Leveraging RECs to Strengthen African Neighborhoods
Another way to help rekindle growth is to make Africa’s neighborhoods more vibrant, especially those that include the largest resource-rich countries. This could be done by granting all the countries in regional
groupings—such as ECOWAS, the SADC, and the Common Market for Eastern and Southern Africa (COMESA)—preferential access to leading world markets with attractive rules of origin, conditional on their taking the lead in promoting regional integration in West, Southern, and East Africa. This might require revisiting the US AGOA and the EU EBA programs.
In the spirit of the Group of Twenty (G-20) Compact with Africa,10 a complementary activity under the World Trade Organization (WTO) Aid for Trade initiative could help bolster investment in sectors other than natural resources, helping to build up non-resource exports from countries within neighborhoods (or RECs).
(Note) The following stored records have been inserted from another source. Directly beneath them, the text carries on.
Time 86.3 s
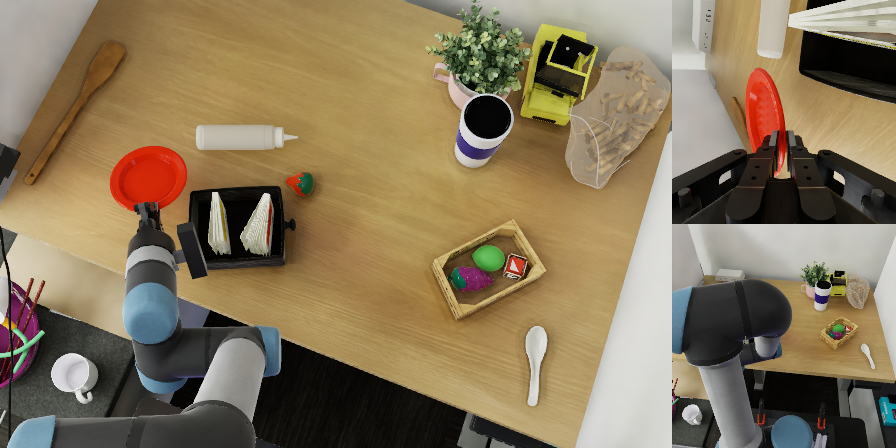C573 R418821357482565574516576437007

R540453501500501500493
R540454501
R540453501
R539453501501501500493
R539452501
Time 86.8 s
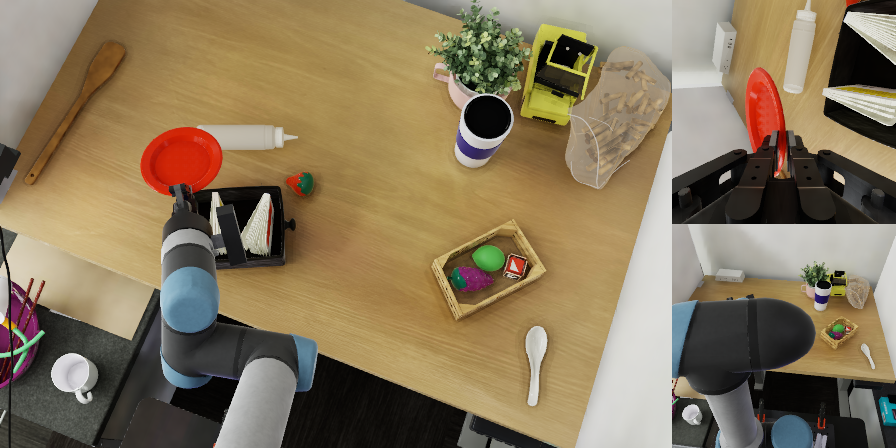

Coulibaly (2017) proposes pursuing a three-pronged strategy—(a) pick a model REC and help it succeed, (b) enroll the REC’s neighboring countries, and (c) stimulate competition with other RECs—that would trigger at least three channels of regional spillovers:
1. A distribution effect from the three resource-rich middle-income countries—Angola, Nigeria, and South Africa—to their regional economic partners would occur through trade in goods and services and cross-border movement of labor and capital searching for better opportunities. 2. A domino effect, helping countries close to the neighborhoods of these three middle-income countries to join the integration process, would enable those countries to take full advantage of the new economic opportunities generated by the coordination of foreign aid. 3. A demonstration effect would encourage other subgroups of countries to deepen their regional integration to take advantage of the coordinated G-20 Compact with Africa and WTO Aid-for-Trade initiatives.
Adopting New Models for International Commitments
The international community could also shift from bilateral trade agreements to contracts with African neighborhoods (natural trading partners that are close historically, sociologically and geographically)—specifically involving countries by neighborhood and development partner(s)—as an incentive for closer regional cooperation (Coulibaly 2017). For instance, the governments of the East, Central, Southern, and West African subregions could commit to the following: • Establishing African Economic Areas that would tie together the economic interests of leading and lagging countries in each regional neighborhood • Encouraging the free movement of labor, capital, goods, and services within these areas • Maintaining and protecting access routes between landlocked countries and outlets for trade as well as providing the political space to support investment in the regional infrastructure that is essential for the neighborhood.